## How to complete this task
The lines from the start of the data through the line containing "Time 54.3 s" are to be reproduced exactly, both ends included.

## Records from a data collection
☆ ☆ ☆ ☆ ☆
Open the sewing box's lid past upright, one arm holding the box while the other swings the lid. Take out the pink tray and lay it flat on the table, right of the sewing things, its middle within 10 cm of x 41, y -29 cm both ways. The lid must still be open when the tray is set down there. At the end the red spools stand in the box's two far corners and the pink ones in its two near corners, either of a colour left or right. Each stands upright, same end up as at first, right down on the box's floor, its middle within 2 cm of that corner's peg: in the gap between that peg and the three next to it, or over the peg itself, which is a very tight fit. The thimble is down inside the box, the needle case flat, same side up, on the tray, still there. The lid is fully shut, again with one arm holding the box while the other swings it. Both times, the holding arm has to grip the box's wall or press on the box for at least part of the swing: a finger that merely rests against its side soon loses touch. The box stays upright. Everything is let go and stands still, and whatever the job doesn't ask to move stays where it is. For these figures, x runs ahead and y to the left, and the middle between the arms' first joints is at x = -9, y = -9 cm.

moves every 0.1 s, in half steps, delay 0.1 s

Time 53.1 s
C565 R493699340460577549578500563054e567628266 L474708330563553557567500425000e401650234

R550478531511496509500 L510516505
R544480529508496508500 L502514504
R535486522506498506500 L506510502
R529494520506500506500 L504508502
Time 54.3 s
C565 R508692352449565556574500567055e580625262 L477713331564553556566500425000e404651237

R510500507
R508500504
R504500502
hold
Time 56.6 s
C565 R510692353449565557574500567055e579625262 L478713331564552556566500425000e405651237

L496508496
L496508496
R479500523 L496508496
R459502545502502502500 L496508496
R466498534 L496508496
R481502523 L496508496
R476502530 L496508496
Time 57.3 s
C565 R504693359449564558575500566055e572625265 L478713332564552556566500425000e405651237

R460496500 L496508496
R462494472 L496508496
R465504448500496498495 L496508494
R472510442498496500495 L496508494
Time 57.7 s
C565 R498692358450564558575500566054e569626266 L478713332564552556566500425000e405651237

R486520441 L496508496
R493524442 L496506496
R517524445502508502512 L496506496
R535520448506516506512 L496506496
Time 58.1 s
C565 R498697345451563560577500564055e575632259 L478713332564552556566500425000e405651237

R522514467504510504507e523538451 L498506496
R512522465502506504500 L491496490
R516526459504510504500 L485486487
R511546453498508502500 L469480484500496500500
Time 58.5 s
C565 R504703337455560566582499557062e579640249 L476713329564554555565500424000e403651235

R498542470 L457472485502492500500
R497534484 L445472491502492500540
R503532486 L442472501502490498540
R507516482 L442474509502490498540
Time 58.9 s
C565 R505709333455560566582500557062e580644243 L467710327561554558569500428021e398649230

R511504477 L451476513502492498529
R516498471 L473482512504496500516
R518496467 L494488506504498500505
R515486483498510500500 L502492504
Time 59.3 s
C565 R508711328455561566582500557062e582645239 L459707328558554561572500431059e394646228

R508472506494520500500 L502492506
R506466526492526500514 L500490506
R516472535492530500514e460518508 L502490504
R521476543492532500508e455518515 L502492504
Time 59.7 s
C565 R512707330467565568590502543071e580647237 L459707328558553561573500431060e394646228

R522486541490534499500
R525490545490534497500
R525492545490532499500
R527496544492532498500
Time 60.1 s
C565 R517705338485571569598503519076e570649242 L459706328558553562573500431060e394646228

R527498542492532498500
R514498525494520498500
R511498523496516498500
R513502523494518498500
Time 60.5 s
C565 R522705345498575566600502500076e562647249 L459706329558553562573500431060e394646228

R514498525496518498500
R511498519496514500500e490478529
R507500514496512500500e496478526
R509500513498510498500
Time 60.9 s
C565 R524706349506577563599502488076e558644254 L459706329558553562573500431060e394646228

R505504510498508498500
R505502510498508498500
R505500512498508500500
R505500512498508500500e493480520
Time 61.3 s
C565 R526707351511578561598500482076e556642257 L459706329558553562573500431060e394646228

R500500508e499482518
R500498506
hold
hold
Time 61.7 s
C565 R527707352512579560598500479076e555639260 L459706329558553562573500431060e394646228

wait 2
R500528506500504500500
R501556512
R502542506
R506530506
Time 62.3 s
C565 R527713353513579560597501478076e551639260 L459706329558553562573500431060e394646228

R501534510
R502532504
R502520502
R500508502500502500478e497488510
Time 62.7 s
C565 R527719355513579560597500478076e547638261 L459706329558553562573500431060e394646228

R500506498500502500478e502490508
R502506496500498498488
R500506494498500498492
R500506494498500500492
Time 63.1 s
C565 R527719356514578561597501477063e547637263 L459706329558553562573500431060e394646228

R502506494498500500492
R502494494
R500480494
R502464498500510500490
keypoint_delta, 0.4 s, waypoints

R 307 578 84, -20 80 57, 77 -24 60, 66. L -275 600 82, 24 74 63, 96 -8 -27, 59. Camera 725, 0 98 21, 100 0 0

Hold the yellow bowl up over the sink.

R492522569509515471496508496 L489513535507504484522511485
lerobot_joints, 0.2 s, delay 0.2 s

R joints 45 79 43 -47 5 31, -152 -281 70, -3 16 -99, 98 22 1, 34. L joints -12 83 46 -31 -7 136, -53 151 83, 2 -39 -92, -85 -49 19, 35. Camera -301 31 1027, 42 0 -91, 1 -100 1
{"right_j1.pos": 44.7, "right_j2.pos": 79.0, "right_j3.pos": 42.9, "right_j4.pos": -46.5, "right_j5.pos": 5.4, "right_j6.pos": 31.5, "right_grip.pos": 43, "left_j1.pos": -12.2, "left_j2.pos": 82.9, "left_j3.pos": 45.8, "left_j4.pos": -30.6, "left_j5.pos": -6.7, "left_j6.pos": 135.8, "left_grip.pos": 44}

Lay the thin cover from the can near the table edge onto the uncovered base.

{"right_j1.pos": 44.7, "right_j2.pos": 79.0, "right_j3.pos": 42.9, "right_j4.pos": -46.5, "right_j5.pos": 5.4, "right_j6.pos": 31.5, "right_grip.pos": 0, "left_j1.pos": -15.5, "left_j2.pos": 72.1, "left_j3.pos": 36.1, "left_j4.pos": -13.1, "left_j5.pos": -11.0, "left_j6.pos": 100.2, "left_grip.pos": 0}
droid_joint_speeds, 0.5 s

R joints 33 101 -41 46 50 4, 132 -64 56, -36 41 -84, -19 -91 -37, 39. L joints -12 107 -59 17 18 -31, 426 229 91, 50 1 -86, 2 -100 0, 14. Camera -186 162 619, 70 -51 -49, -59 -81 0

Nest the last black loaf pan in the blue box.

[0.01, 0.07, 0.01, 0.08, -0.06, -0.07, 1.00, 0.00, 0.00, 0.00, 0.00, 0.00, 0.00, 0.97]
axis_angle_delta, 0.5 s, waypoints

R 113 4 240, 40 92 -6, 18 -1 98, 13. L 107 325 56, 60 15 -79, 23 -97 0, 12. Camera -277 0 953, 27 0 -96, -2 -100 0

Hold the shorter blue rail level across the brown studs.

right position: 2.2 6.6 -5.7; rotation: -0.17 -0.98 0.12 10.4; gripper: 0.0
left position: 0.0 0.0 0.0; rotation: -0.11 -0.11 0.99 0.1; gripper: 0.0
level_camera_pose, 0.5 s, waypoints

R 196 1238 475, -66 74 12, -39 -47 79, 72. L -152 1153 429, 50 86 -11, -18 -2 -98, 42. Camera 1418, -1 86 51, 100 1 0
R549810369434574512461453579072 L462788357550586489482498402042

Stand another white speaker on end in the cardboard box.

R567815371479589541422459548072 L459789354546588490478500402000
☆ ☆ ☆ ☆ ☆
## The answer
Open the sewing box's lid past upright, one arm holding the box while the other swings the lid. Take out the pink tray and lay it flat on the table, right of the sewing things, its middle within 10 cm of x 41, y -29 cm both ways. The lid must still be open when the tray is set down there. At the end the red spools stand in the box's two far corners and the pink ones in its two near corners, either of a colour left or right. Each stands upright, same end up as at first, right down on the box's floor, its middle within 2 cm of that corner's peg: in the gap between that peg and the three next to it, or over the peg itself, which is a very tight fit. The thimble is down inside the box, the needle case flat, same side up, on the tray, still there. The lid is fully shut, again with one arm holding the box while the other swings it. Both times, the holding arm has to grip the box's wall or press on the box for at least part of the swing: a finger that merely rests against its side soon loses touch. The box stays upright. Everything is let go and stands still, and whatever the job doesn't ask to move stays where it is. For these figures, x runs ahead and y to the left, and the middle between the arms' first joints is at x = -9, y = -9 cm.

moves every 0.1 s, in half steps, delay 0.1 s

Time 53.1 s
C565 R493699340460577549578500563054e567628266 L474708330563553557567500425000e401650234

R550478531511496509500 L510516505
R544480529508496508500 L502514504
R535486522506498506500 L506510502
R529494520506500506500 L504508502
Time 54.3 s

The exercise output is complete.